Soriano was not alone in contributing to the collapse. It was a team effort. Ryan Dempster had been nearly unbeatable at Wrigley Field this season. This was the major reason that Lou Piniella chose him to start the first game rather than Carlos Zambrano. Dempster couldn’t get out of the fifth inning and was chased by a grand slam by James Loney. It not only decided the game early, but perhaps even the entire series. Dempster gave up only four hits, but he managed to walk seven, something that defies rational explanation, one of those terms you don’t use when discussing the Cubs.

The second game continued the pattern of the unprecedented, another term that should probably never be used in conjunction with the Cubs. This time it was the fielding that fell apart. Each of the sure-handed infielders managed to commit an error, several of which contributed to the disaster. Carlos Zambrano pitched a fairly good game, certainly one that would normally (yet another prohibited term in Cubspeak) have produced a win. Zambrano gave up only three earned runs and six hits in six plus innings while striking out seven. Unfortunately the Dodgers scored seven runs off Zambrano and added three more in final two innings.

Last Saturday in Los Angeles Dodger pitchers scattered eight hits, struck out nine Cubs, and the Cubs left nine men on base for a grand total of twenty-three over the three game sweep. In the final game the Cubs produced a zombie-like performance and there was anger in Wrigleyville after the mighty Soriano had struck out.

Have we reached the point after over a century that the “loveable losers” are no longer lovable? Say it isn’t so.

More to the point, what can be done? In the case of the Cubs I have some suggestions.

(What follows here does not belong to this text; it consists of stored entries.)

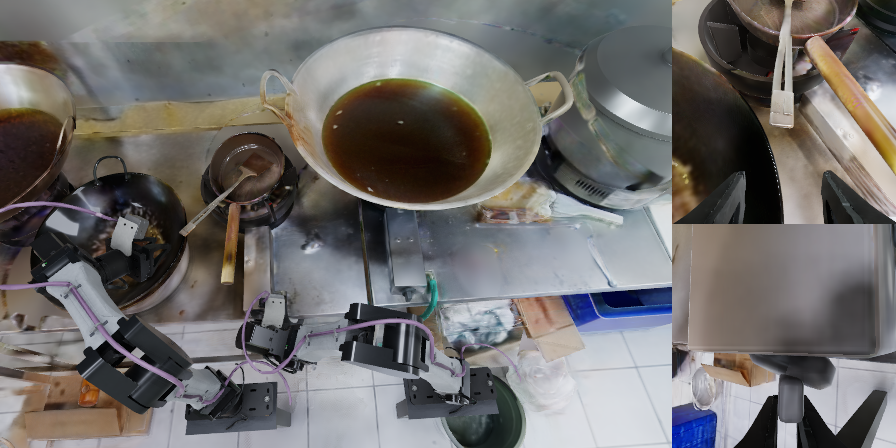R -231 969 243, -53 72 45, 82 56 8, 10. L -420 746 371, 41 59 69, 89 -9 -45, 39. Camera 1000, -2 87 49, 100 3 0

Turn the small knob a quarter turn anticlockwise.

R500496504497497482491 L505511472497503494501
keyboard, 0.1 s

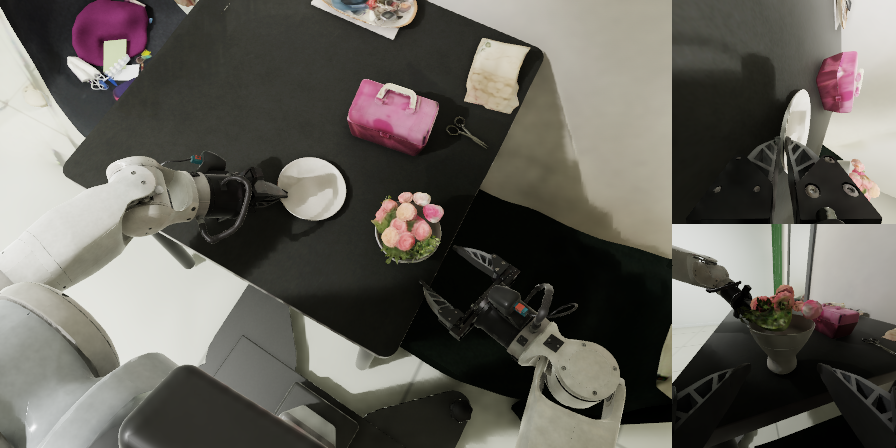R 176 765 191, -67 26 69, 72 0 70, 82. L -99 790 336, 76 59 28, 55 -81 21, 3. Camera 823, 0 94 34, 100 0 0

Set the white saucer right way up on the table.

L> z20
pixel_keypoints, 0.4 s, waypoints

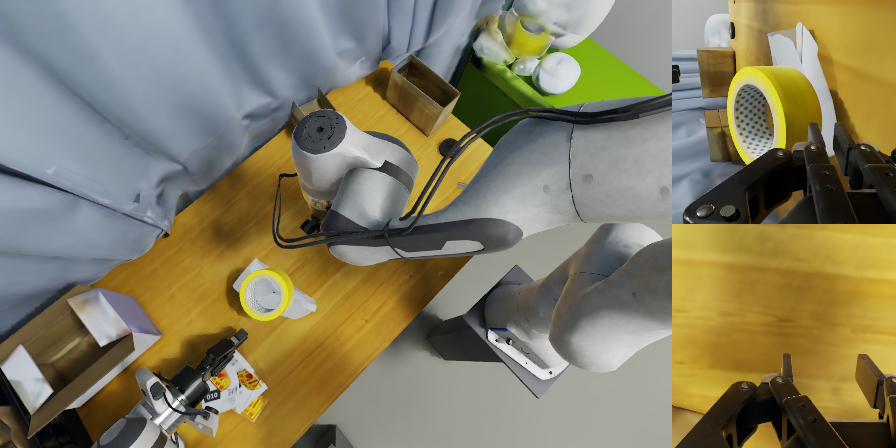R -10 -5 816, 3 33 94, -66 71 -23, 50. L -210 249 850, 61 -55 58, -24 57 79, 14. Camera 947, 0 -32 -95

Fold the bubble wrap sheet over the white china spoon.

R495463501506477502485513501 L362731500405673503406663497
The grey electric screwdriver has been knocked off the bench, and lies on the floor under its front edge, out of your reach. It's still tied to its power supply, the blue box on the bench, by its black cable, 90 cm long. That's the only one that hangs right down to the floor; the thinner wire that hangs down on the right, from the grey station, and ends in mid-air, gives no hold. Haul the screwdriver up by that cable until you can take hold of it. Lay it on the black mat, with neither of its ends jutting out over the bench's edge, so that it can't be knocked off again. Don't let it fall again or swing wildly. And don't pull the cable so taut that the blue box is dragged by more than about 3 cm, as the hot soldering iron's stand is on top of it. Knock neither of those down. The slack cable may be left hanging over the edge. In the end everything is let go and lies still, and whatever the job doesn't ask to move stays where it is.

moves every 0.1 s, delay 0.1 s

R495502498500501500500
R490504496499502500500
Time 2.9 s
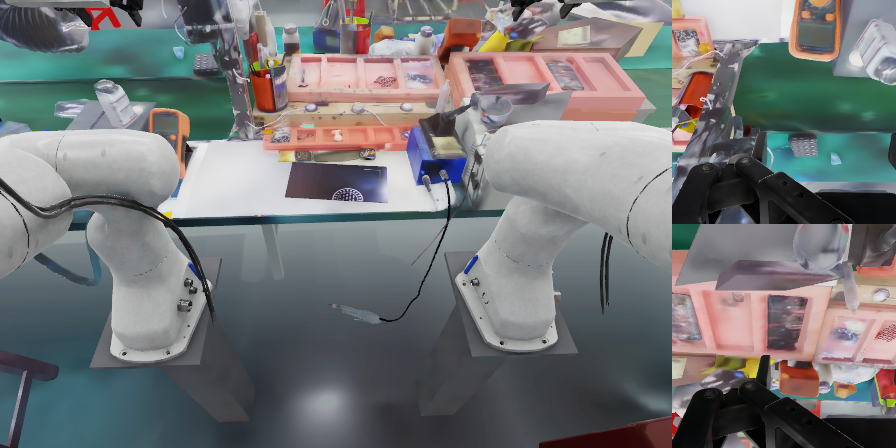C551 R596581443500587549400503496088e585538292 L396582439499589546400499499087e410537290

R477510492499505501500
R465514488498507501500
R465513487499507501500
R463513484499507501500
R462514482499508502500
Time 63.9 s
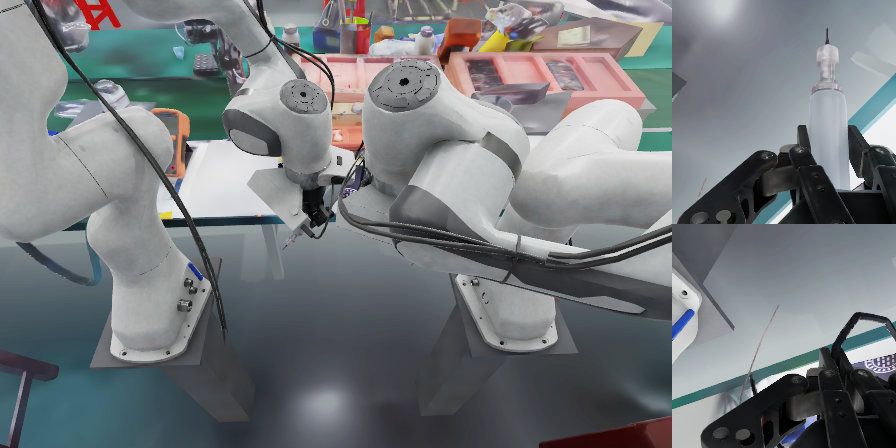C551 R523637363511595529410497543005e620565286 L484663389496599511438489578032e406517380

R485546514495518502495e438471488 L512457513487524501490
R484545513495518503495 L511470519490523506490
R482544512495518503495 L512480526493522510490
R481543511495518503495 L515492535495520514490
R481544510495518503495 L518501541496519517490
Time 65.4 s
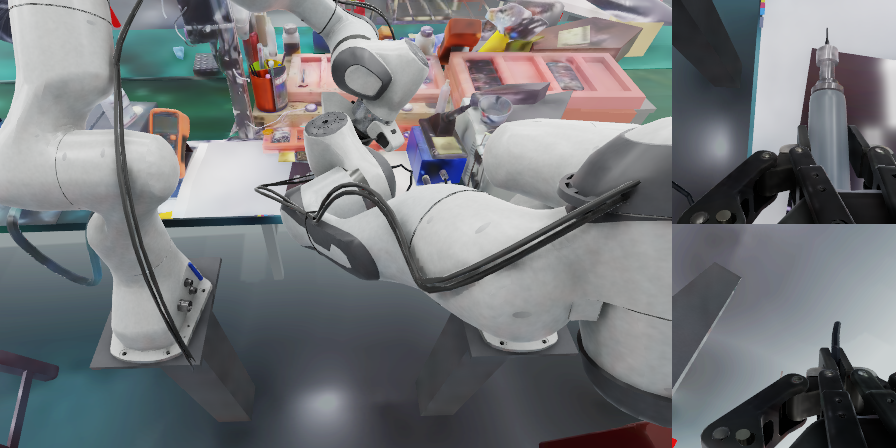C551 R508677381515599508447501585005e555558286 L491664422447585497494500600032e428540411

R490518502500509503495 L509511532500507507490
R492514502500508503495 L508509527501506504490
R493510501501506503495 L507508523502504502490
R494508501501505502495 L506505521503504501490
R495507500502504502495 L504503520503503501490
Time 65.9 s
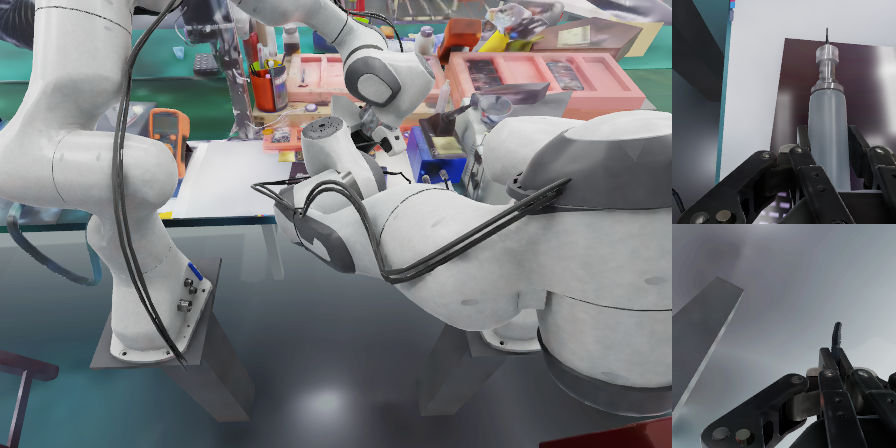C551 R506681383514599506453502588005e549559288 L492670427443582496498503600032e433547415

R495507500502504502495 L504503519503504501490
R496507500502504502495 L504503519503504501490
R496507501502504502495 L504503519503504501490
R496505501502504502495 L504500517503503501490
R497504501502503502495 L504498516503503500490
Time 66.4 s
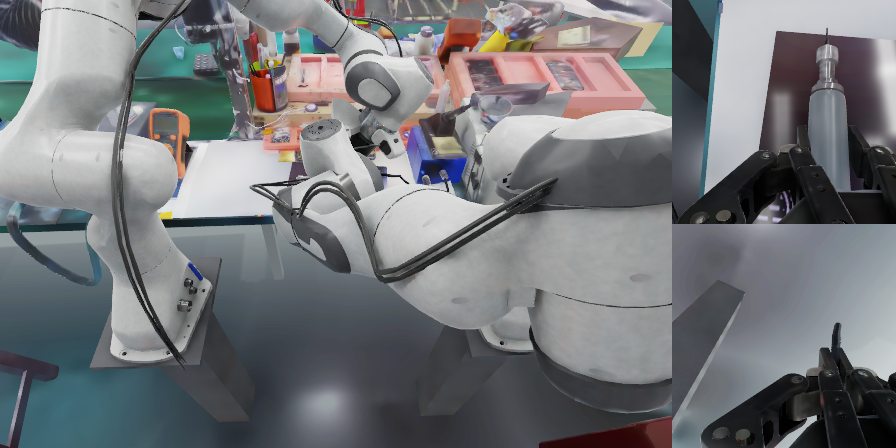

First, all those who think that there is no curse must give up that fiction. There are curses and they have to be faced down. In the matter of the goat it may be necessary, and I know it is not a happy thought, to have goat night at Wrigley Field. Or perhaps the Cubs need to have a goat mascot who could be kept in the bleachers where it could live on all the junk the Bleacher Bums bring to the games.

Then there is the case of Steve Bartman. Cub fans need to atone for their sins. To destroy a man’s life because he tried to get a foul ball during a playoff game is over the top. Bartman’s behavior may be seen as thoughtless or nerdy, but it certainly did not require the destruction of Bartman’s life. So I propose Steve Bartman night at Wrigley Field at which time a plaque is placed on the Bartman seat commemorating and celebrating the event. Bartman should be given this as a lifetime seat for Cubs’ games.

These gestures might be a start. And let’s face it: times are desperate. It has been over a century. I don’t want my “1908” T-Shirt to be useful for another hundred years. Time is running out on the “loveable losers,” and if the Cubs become simply “losers” again, those afternoon September crowds of the mid-60s that seldom exceeded double digits could return to the Friendly Confines.

On Sport and Society this is Dick Crepeau reminding you that you don't have to be a good sport to be a bad loser.